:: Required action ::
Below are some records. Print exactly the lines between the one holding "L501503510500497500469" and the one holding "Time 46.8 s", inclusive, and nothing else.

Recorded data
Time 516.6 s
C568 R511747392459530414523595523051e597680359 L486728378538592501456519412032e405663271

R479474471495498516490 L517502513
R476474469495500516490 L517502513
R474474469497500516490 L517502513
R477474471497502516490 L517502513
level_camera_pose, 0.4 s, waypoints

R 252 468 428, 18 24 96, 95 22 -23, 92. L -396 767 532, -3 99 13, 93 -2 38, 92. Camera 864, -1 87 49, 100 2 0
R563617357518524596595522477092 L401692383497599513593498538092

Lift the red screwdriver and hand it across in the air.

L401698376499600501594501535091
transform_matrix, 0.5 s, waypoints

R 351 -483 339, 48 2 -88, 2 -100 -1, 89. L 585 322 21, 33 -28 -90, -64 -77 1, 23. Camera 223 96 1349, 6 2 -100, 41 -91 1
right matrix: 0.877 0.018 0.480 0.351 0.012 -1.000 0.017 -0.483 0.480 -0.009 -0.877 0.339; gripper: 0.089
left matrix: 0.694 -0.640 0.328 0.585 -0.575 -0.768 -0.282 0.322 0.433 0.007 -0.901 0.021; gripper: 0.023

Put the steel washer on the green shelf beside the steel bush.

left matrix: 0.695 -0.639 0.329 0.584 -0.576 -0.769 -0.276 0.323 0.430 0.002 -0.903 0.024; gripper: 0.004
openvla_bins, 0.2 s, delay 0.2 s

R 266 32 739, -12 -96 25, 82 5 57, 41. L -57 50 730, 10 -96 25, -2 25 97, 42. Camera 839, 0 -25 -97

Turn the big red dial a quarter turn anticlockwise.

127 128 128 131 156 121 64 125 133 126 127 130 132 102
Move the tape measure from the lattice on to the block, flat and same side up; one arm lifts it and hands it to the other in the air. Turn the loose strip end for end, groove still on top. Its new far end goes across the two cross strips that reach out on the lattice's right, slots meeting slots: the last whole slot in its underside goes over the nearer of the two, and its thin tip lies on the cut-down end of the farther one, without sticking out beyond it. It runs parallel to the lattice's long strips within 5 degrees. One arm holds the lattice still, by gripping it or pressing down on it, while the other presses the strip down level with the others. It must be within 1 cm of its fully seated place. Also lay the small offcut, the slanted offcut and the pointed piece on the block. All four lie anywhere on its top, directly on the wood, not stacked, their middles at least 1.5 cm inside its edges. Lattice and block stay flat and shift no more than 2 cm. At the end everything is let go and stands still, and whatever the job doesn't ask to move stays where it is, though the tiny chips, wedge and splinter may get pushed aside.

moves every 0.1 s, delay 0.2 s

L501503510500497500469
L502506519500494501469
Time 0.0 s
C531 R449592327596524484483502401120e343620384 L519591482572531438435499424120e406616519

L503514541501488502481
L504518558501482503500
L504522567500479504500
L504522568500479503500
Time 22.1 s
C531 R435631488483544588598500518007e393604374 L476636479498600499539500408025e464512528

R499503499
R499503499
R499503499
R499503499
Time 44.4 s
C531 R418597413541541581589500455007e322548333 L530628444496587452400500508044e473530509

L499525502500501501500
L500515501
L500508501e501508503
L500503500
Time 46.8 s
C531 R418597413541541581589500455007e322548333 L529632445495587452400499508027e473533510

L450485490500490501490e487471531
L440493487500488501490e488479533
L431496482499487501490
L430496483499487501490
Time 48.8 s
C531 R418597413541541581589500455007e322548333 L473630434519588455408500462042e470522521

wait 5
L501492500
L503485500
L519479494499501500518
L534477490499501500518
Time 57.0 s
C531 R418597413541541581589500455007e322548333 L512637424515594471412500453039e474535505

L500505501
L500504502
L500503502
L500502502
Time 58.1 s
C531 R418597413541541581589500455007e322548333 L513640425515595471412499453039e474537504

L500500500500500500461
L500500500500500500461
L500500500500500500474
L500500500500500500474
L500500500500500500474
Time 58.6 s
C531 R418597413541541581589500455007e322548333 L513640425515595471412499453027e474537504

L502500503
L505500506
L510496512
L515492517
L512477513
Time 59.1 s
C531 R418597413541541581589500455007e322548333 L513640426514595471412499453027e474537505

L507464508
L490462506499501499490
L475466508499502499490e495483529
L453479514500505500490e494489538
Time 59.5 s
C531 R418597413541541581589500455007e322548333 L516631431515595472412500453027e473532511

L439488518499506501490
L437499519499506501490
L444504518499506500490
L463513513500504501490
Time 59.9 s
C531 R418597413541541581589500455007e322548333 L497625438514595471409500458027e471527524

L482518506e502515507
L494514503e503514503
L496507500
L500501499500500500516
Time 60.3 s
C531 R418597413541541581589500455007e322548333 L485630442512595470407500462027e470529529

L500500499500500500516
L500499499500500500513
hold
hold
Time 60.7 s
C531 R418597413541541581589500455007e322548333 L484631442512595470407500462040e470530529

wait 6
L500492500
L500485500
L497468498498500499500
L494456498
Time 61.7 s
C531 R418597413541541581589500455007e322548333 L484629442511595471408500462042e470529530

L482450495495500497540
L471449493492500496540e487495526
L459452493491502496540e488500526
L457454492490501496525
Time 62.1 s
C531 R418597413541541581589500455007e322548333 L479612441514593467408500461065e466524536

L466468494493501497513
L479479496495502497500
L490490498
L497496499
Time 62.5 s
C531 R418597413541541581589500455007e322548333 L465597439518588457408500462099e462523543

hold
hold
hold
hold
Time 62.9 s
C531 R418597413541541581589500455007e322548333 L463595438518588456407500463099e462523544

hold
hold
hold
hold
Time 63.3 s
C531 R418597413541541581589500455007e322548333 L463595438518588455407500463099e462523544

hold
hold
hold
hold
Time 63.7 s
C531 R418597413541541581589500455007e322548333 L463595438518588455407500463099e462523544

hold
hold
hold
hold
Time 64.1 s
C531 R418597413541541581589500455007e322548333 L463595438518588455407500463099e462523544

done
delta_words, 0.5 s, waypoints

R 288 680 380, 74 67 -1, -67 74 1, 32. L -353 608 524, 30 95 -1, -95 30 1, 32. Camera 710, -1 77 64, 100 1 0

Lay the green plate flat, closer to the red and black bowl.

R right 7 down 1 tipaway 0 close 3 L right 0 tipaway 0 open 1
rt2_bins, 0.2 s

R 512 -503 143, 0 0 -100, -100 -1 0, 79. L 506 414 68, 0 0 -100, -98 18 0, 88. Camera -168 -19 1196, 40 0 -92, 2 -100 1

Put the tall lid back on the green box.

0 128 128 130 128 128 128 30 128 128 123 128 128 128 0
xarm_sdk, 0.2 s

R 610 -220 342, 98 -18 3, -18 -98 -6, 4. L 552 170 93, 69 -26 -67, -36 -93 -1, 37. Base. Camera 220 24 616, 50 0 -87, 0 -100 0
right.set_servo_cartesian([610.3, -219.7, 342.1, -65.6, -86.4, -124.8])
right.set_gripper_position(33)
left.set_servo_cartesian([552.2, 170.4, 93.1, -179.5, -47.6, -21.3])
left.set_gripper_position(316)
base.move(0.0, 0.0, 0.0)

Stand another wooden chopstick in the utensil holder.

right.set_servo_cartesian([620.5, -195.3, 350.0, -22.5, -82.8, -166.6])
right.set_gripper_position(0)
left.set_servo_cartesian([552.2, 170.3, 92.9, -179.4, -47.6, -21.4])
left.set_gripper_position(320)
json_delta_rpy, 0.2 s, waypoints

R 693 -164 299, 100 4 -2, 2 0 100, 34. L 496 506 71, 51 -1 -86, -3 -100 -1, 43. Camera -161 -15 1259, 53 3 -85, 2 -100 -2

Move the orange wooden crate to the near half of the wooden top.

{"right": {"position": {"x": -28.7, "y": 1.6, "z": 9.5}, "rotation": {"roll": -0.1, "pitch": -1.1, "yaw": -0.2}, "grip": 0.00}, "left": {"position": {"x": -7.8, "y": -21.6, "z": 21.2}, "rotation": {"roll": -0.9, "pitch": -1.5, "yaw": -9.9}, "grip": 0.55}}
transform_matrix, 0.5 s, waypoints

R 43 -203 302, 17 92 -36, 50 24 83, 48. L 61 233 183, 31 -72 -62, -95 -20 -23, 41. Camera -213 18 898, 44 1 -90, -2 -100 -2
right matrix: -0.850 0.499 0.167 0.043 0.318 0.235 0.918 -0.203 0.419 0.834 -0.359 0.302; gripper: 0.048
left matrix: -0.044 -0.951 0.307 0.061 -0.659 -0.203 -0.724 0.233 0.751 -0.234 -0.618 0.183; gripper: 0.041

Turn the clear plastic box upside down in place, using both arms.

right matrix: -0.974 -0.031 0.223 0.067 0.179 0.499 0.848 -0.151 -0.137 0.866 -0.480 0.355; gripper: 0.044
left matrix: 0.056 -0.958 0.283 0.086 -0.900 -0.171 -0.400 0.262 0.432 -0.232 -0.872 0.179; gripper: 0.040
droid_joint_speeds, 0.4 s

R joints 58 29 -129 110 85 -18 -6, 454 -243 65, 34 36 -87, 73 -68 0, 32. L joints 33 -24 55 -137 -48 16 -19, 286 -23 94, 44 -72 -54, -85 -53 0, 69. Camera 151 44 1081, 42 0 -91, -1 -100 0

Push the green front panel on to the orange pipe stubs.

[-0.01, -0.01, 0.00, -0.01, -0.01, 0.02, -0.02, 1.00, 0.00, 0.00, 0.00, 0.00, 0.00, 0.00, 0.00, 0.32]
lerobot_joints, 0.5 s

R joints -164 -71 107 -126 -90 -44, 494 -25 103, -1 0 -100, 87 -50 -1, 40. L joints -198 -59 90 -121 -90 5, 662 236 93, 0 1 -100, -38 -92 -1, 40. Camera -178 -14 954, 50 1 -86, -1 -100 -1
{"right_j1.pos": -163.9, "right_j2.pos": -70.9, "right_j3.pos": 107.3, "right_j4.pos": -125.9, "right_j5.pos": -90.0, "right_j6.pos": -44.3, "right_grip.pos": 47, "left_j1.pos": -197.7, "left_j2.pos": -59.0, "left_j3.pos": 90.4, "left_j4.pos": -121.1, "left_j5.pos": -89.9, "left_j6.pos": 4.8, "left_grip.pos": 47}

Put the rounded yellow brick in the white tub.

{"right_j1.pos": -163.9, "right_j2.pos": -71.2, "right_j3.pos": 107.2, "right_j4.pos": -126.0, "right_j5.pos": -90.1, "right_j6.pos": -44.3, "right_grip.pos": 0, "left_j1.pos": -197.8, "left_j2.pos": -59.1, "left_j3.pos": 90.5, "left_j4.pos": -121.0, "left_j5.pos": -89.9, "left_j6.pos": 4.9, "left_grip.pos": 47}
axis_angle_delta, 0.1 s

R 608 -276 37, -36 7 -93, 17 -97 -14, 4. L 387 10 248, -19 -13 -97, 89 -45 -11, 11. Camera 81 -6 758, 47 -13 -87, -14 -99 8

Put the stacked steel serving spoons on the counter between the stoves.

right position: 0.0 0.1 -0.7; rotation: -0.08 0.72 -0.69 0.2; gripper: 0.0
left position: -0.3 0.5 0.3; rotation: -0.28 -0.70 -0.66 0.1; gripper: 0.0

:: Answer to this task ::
L501503510500497500469
L502506519500494501469
Time 0.0 s
C531 R449592327596524484483502401120e343620384 L519591482572531438435499424120e406616519

L503514541501488502481
L504518558501482503500
L504522567500479504500
L504522568500479503500
Time 22.1 s
C531 R435631488483544588598500518007e393604374 L476636479498600499539500408025e464512528

R499503499
R499503499
R499503499
R499503499
Time 44.4 s
C531 R418597413541541581589500455007e322548333 L530628444496587452400500508044e473530509

L499525502500501501500
L500515501
L500508501e501508503
L500503500
Time 46.8 s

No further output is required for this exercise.